“Algumas palavras sobre mães raras...”: homenagem a Adriana Dias

O Blog da Jandaíra retorna, abrindo caminhos neste 2023, com uma homenagem à antropóloga e ativista Adriana Dias Higa. Com contribuições acadêmicas e políticas imensas contra o patriarcado, o capacitismo e o antissemitismo, Adriana foi responsável pelo minucioso levantamento das células neonazistas no Brasil que apontou o salto de 75 núcleos para 530 entre 2015 e 2021. Portadora da Síndrome dos Ossos de Vidro, Adriana faleceu dia 29 de janeiro.
Na newsletter deste mês, nossa diretora editorial, Lizandra, recuperou o texto de introdução que Adriana escreveu para o livro Mães Raras, de Desirée Novaes, lançado pela Jandaíra em 2018, com histórias de sete mulheres que tiveram filhos com doenças raras e, por isso, descobriram em si uma força que não conheciam. Ele segue aqui, na íntegra, como demonstração de luta e amor:
Algumas palavras sobre mães raras...
Adriana Dias Higa
"Algumas mães são inexplicáveis. Intraduzíveis. Este é um livro de narrativas sobre mulheres fortes, cujo caminho é marcado por um amor tão intenso que transforma vidas. Eu conheço cada uma delas. É impossível conhecer essas mulheres e não ser transformada por elas.

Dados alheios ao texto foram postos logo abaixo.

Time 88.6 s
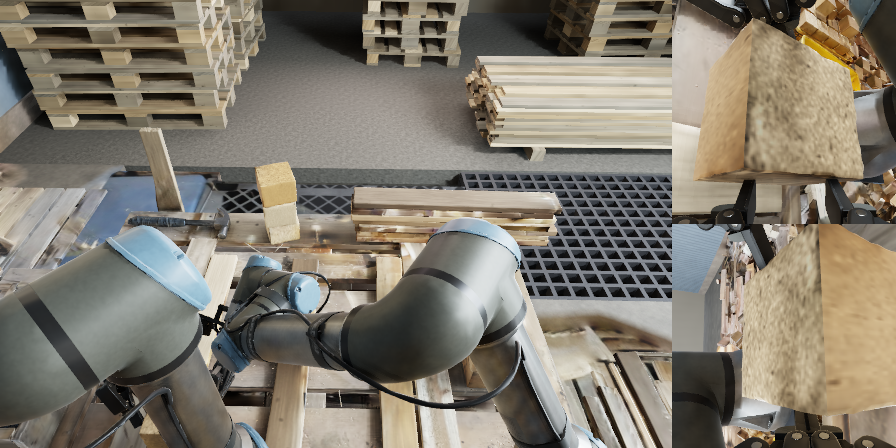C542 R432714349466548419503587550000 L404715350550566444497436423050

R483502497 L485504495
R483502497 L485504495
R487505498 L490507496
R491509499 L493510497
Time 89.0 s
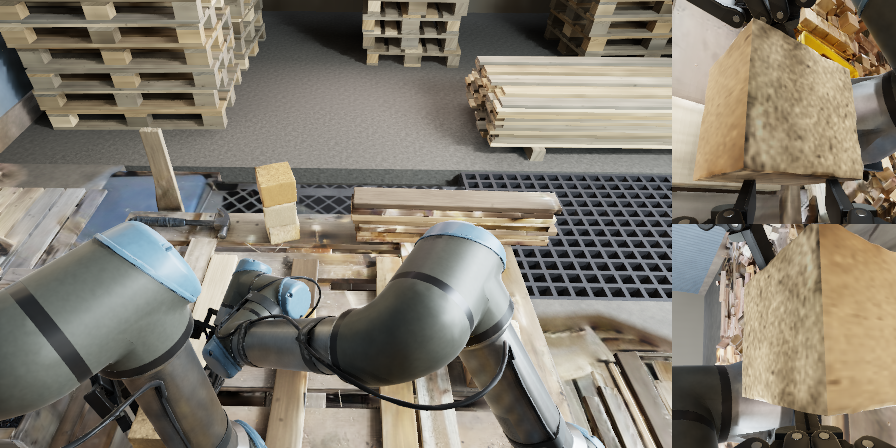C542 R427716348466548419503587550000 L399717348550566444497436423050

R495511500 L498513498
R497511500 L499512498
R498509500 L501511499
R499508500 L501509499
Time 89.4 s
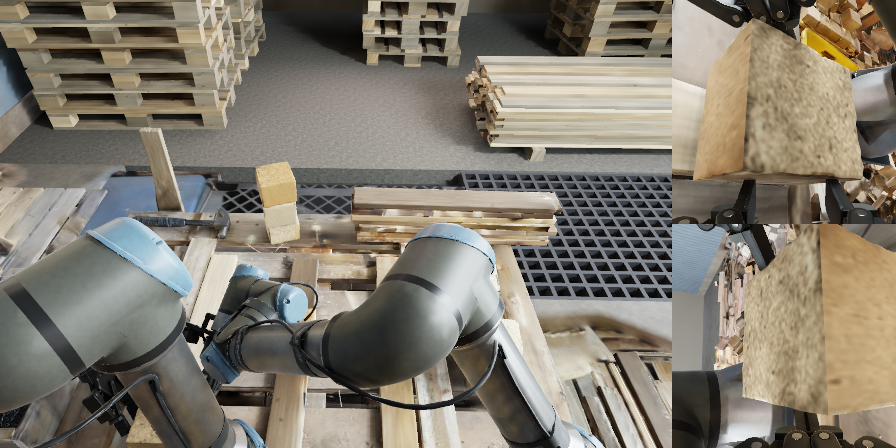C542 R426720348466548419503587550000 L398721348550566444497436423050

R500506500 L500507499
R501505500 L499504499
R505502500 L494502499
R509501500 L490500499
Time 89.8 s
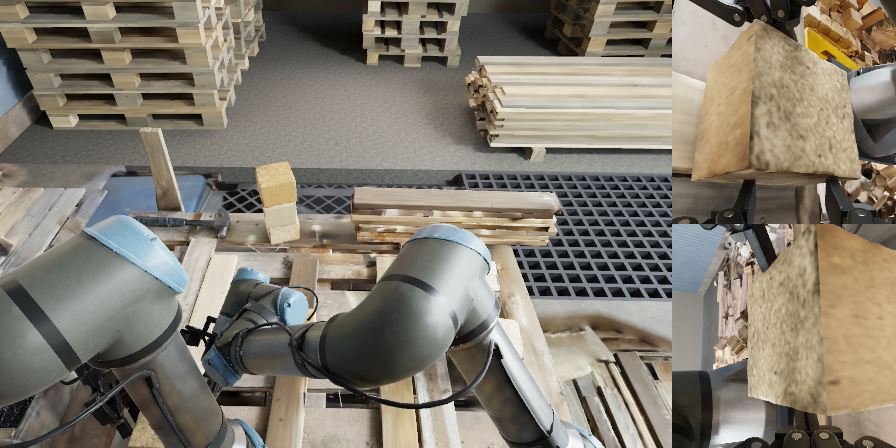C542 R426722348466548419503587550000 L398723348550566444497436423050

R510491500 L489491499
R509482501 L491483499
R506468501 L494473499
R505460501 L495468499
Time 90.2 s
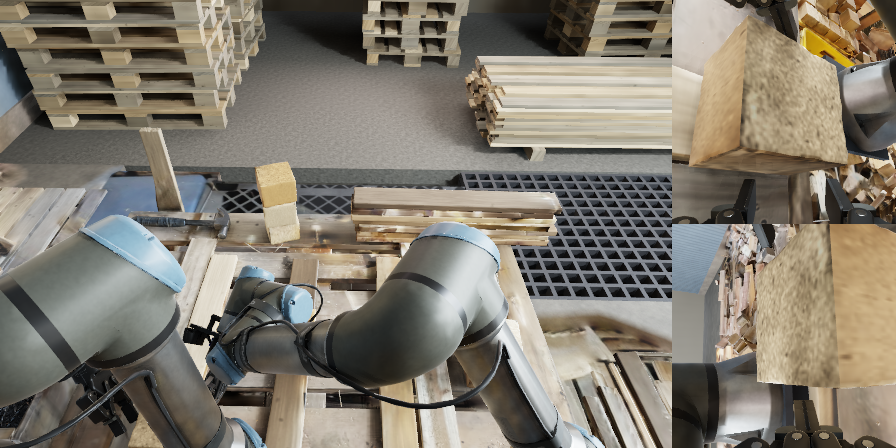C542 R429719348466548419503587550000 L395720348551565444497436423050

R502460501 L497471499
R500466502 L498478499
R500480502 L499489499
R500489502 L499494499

Elas são mulheres comuns que, diante de desafios imensos, assustadores, abraçaram o amor. Abraçaram o amor todo dia, a cada segundo, a cada desafio. Contaram com as pessoas a sua volta, deram beijos nas bochechas rosadas das crianças que amavam, acreditaram na vida quando parecia impossível e continuaram na luta. Apesar desse desafio inexplicável e intraduzível, elas se tornaram reais.
E como um presente para o coração delas, Désirée, outra
amiga extraordinária, extremamente rara também, oferece as histórias dessas mulheres inspiradoras e absolutamente maravilhosas para você. Elas, de verdade, podem transformar sua vida: mudar sua perspectiva, desorganizar o que necessita ser flexibilizado, organizar o que precisa ser ajustado, curar suas feridas, bagunçar seu coração com a guerra de travesseiros que sua criança interior precisa fazer para dar o próximo passo nadireção do sentido e do propósito. Aceite, portanto, este livro como um presente. De mulheres para mulheres, de corações para corações, como cura e sentido.

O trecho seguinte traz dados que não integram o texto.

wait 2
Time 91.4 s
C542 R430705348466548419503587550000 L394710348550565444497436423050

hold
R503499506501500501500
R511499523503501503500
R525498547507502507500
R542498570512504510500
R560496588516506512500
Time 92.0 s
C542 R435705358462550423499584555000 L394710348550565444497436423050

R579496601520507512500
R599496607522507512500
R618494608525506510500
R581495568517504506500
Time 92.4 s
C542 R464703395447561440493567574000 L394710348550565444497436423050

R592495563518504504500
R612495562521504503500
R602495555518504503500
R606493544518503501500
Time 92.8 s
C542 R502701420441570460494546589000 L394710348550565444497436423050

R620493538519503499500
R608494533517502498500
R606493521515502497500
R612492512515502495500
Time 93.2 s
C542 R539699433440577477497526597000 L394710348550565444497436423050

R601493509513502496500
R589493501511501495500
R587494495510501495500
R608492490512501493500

Quando essas mulheres ouviram pela primeira vez “sua (seu) filho(a) tem uma doença rara”, elas sentiram sentimentos diversos. Mas todos esses sentimentos foram sendo transformados em pequenos bordados, por cada uma delas. Elas vivenciaram trajetórias muito diferentes. São de classes diferentes, de distintas regiões do país, receberam formações culturais, sociais, simbólicas, religiosas, raciais, absolutamente díspares.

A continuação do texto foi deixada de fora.